それは真島となまえが賽の河原がある、西公園へと向かっている最中のことだった。

「どうして、殺し屋なんかやってるのかって?」

 人が賑わう街中でありながら、なまえは臆することなく過激な発言を繰り返した。意外と周囲の人間はすれ違う相手の話など聞いていないものだ。それに、あまりにもそれのイメージとは掛け離れているなまえを『殺し屋』であると誰が思うのだろうか。『殺し屋』だからと言って、誰もが典型的なイメージ通りの身なりをしている訳ではない。

「せや、好き好んで関わろ思う世界やないやろ」
「そうね……、ウチはパパとママがそうだから」
「なんや、家族揃ってかいな。随分、物騒な家やないか」
「パパがそう。ママはハッカーとか、そっち系の裏方役だったって」
「ほんなら、お姉ちゃんも弄れるんか?システムとかなんちゃら」
「ううん、私には向いてなかった」

 繊細かつ、専門的なスキルが求められるだけでなく、相手の一手先を読み合い、出し抜き、意のままに妨害をする。勿論、求められるのはそれだけではないだろうが、なまえは自分がそう言ったものに向いていなかったのだと語る。だが、なまえが憧れたのは父親のような殺し屋稼業でもなかった。

「ねえ、タツ姐って人、知ってる?」
「タツ姐やと?聞かん名やが……、」
「えっと、結構昔にいた女の切り取り屋なんだけど」

 彼女曰く、かなり前に活躍していた切り取り屋なのだと言う。裏社会も男社会だった時代に、彼女は女でありながら、屈強な債務者達から金を回収していたのだと。手当り次第に掴んだ物で債務者を痛め付ける姿は女性であることを忘れさせる程に豪快であり、鮮やかな手口だったのだ。

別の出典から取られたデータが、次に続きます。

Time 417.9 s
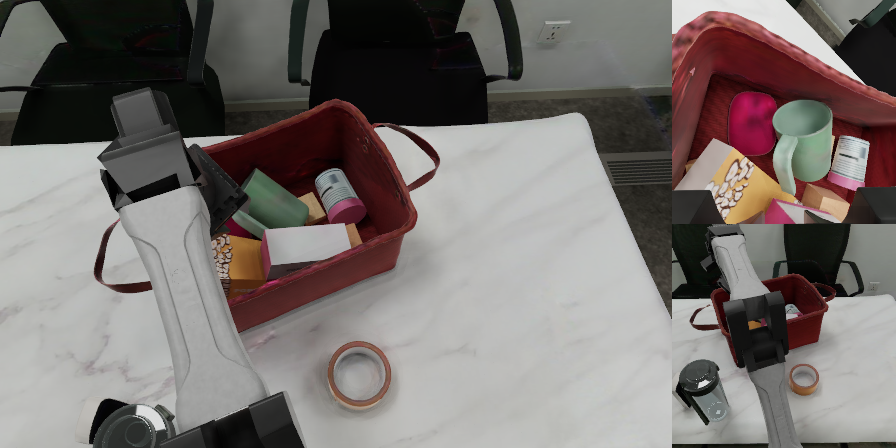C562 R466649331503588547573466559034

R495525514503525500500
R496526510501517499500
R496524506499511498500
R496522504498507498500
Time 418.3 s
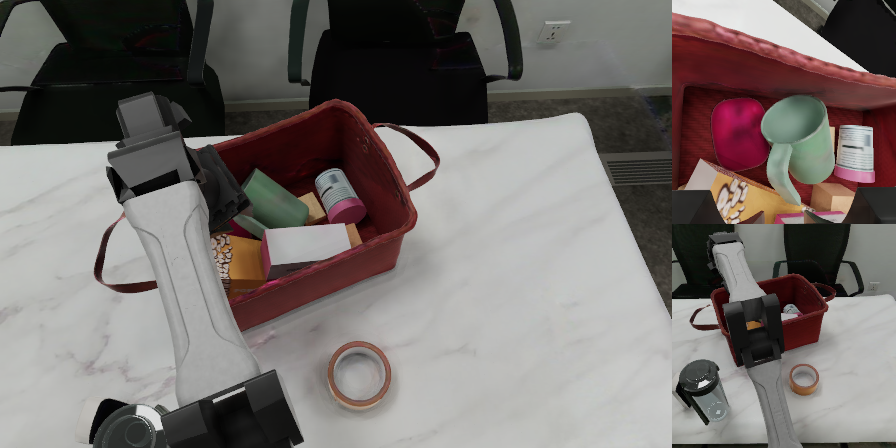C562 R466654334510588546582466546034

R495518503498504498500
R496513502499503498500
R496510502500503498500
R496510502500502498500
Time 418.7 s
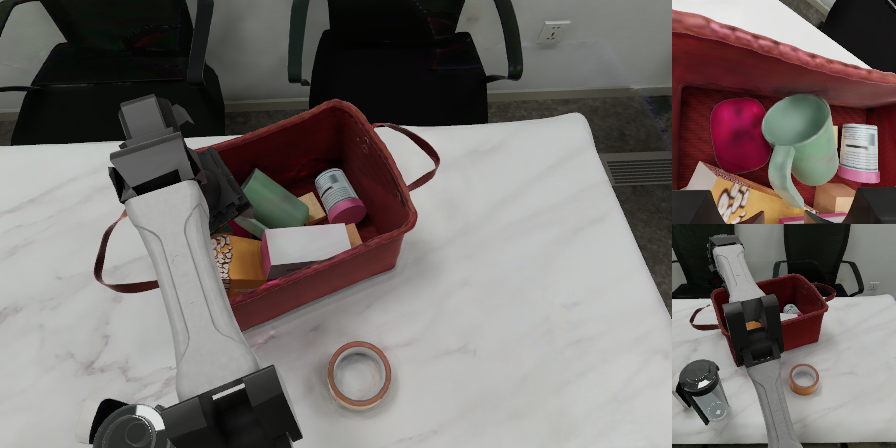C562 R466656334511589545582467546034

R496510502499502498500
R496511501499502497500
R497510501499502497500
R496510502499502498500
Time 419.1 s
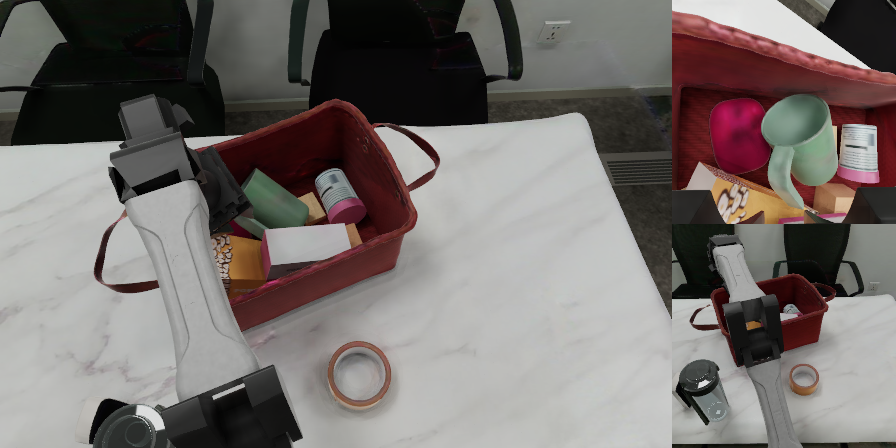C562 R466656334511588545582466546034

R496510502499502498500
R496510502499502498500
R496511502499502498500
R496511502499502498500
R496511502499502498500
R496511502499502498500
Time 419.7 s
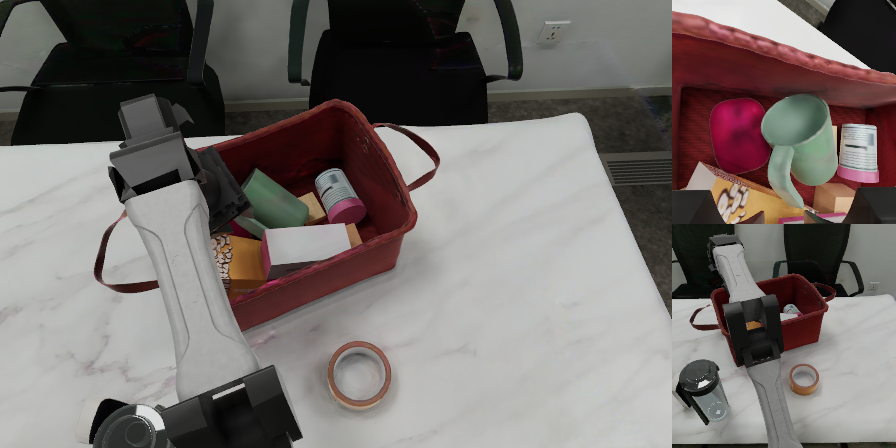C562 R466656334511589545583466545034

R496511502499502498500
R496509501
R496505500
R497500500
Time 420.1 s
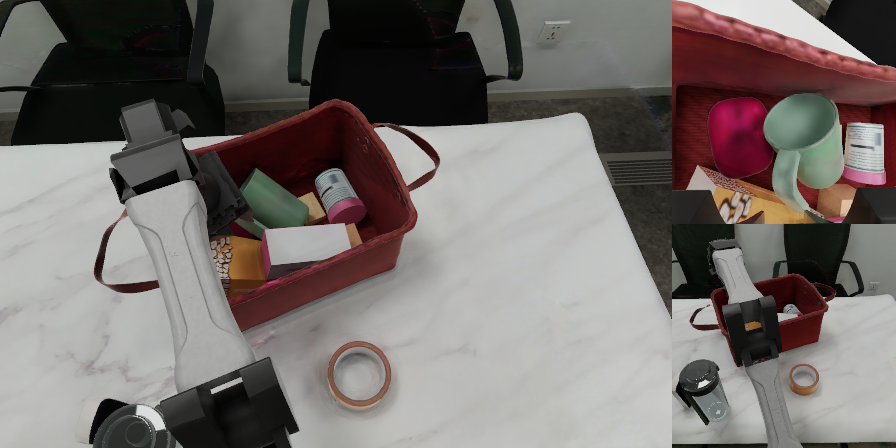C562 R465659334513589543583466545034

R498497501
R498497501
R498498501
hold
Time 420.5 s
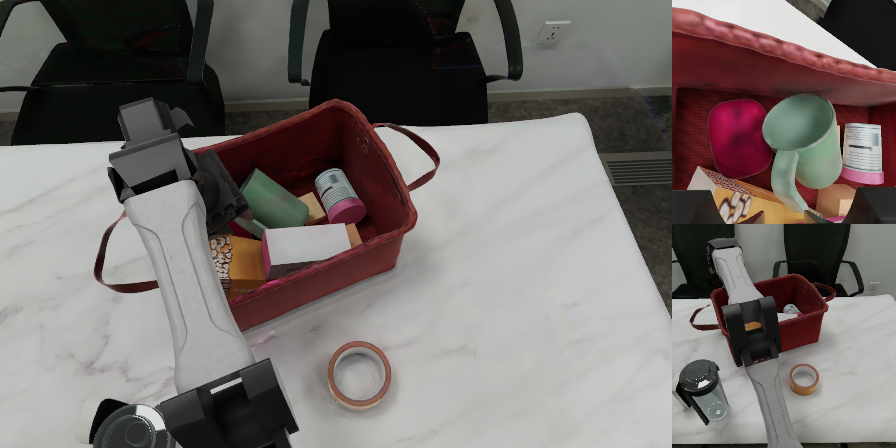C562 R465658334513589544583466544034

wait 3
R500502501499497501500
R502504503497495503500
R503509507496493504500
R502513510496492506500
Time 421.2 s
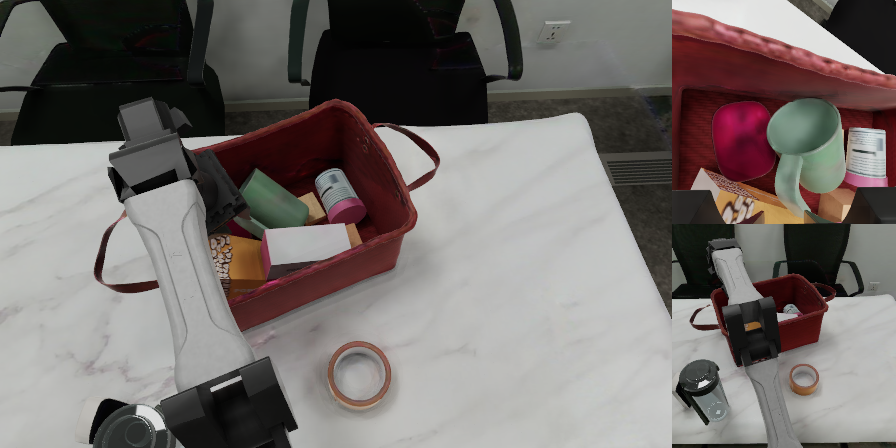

「その話はパパから聞いたの。神室町には凄い切り取り屋がいて、見ているだけでもかなり豪快な取り立てをしてたって」
「ほぉん。せやけど、そのタツ姐が切り取りやっとったちゅうなら、『殺し』と関係あらへんやろ」
「私が憧れたのはタツ姐もそうだけど、一番は戦い方よ」
「……戦い方やと?」

 今の彼女を確立させたタツ姐の戦い方がどれ程までに革命的な戦い方なのかを説いた。まるで別人だった、知らぬ彼女が隣に立ち、こちらに話し掛けているかのようで。しかし、真島に向ける執着とはまた違った、憧れを滲ませる姿は真島の知らない姿そのもので、そのまま話に耳を傾けた。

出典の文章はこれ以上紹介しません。